It is something to have wept as we have wept,
It is something to have done as we have done,
It is something to have watched when all men slept,
And seen the stars which never see the sun.
It is something to have smelt the mystic rose,
Although it break and leave the thorny rods,
It is something to have hungered once as those
Must hunger who have ate the bread of gods.
We celebrated his birthday in March, but we noticed a marked decline in his health and behavior. He was eating much less, barely anything, in fact. He wasn't interested in the chocolate treats he'd so loved throughout his life, nor was he interested in even a sip of scotch, a favorite drink. He constantly asked when he could go home, which broke our hearts, yet we understood that often times Alzheimers patients ask to go home even if they are home. They are searching for the place in their past life where they felt safe, secure, and at ease.
I compiled his music on an iPod for him to listen to. Dad had been a great reader, but now was unable to make sense of pages of text. Very little seemed to interest him now, but at least his music seemed to soothe him.
A week or so later he stopped eating completely. Our family was asked if we wanted a feeding tube inserted; we didn't, and knew Dad wouldn't have, either. It was horrible watching him fade as we still questioned if we were doing the right thing. I hate this fucking disease.
For a while he was drinking fluids, but then he stopped that, too. Hospice was called in, and all of his children came home to be with him and Mom.
To have seen you and your unforgotten face,
Brave as a blast of trumpets for the fray,
Pure as white lilies in a watery space,
It were something, though you went from me today.

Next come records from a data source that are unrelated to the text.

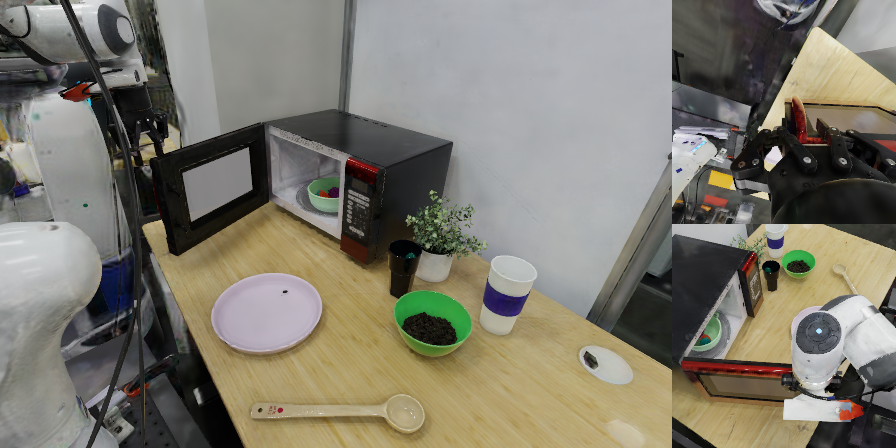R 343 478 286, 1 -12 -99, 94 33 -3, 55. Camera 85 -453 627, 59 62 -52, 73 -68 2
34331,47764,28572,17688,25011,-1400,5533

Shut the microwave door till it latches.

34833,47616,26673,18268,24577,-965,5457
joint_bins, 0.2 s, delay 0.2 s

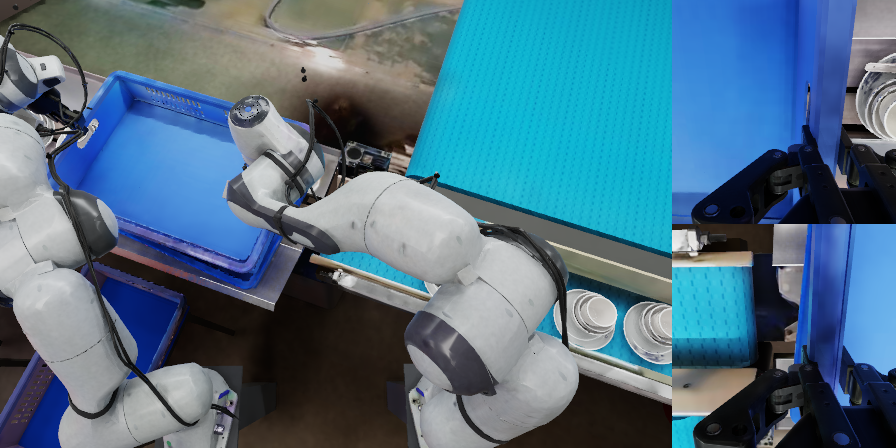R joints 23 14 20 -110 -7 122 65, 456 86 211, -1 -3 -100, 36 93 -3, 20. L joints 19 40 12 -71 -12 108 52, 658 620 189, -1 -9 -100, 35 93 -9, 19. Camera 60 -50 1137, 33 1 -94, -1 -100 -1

My sisters and my brother were with him most of the time while I stayed with Mom and tried to comfort her best I could. One day all of us—Mom, myself, and my four siblings—all sat in his room. It had been a long time since we had all been together like that. We talked and laughed and reminisced and consoled each other, and I believe my dad heard us even though he was deeply relaxed from the Xanax prescribed by hospice for his comfort. As the hours passed, one by one his organs began to shut down, but his heart refused to cease beating.
I talked to him, telling him what a wonderful dad he was, how I was living the life I wanted to live and was surrounded by love, how lucky our family was to have him. And he gazed at me, and I saw such a look of deep love and kindness, and was humbled.
To have known the things that from the weak are furled,
Perilous ancient passions, strange and high;
It is something to be wiser than the world,
It is something to be older than the sky.
Dad always taught his children by example, and even as he neared death we believe his lessons continued. My firstborn sister, always the fearless leader with her checklists and will to complete a task, was taught that not everything can be controlled and completed on a timetable. She laughed when she told the story of how a kind person at the nursing home saw her waiting at Dad's side for the inevitable, saw her frustration over her inability to end his struggle, and said, "Maybe you should open a window to let his soul escape." My sister, willing to try anything, did so, only to have a small avalanche of snow which had built up outside the window pile into the room (an inch or two of snow had fallen the previous evening—rare for April, even in Ohio).
My brother, the only son, was taught by my father in his final days that even though their relationship had been a struggle, my dad deeply loved his son and wanted the best for him.
My second sister was taught the same lesson about control, and that sometimes it must be relinquished in order for life to progress.
My third sister, terrified of death but no stranger to it after having lost a dear friend to cancer not long ago, and myself, afraid of living at times, were given the greatest gift of all from my dad. The two of us were present when he took his last breath. We gripped each other's hands and held onto Dad as his breathing slowed, and my sister gave words of encouragement to Dad as he prepared to leave us. I mostly studied his face, my voice stilled by this profound moment, this parting gift he gave to two of his children—possibly the two who needed it the most. I watched his breath leave him and felt his soul depart, as did my sister, and it was beautiful and peaceful. I have never witnessed childbirth, but I'd imagine it is as deeply profound and life changing.
In a time of sceptic moths and cynic rusts,
And fattened lives that of their sweetness tire
In a world of flying loves and fading lusts,
It is something to be sure of a desire.
Because of his final gift, I was better equipped to deal with the difficult days after his passing. I saw many relatives and friends not seen in a long, long time, and was comforted by their love and respect for Dad. I saw him in his coffin and understood completely that what I saw before me was not Dad, but a kind of cocoon from which he had flown.
In the days after his death, a red-breasted robin came to visit. He pecked away at my mother's garage window, charmed by his own reflection in the glass or perhaps entranced by what he thought was his perfect, unattainable partner. We watched him from the kitchen window, dancing away on the window sill.
Lo, blessed are our ears for they have heard;
Yea, blessed are our eyes for they have seen:
Let the thunder break on man and beast and bird
And the lightning. It is something to have been.
Rest in peace, Dad. You did good.
"The Great Minimum" by G. K. Chesterton is a poem about gratitude. We are grateful for the life Dad lived and the joy he brought to us and others around him.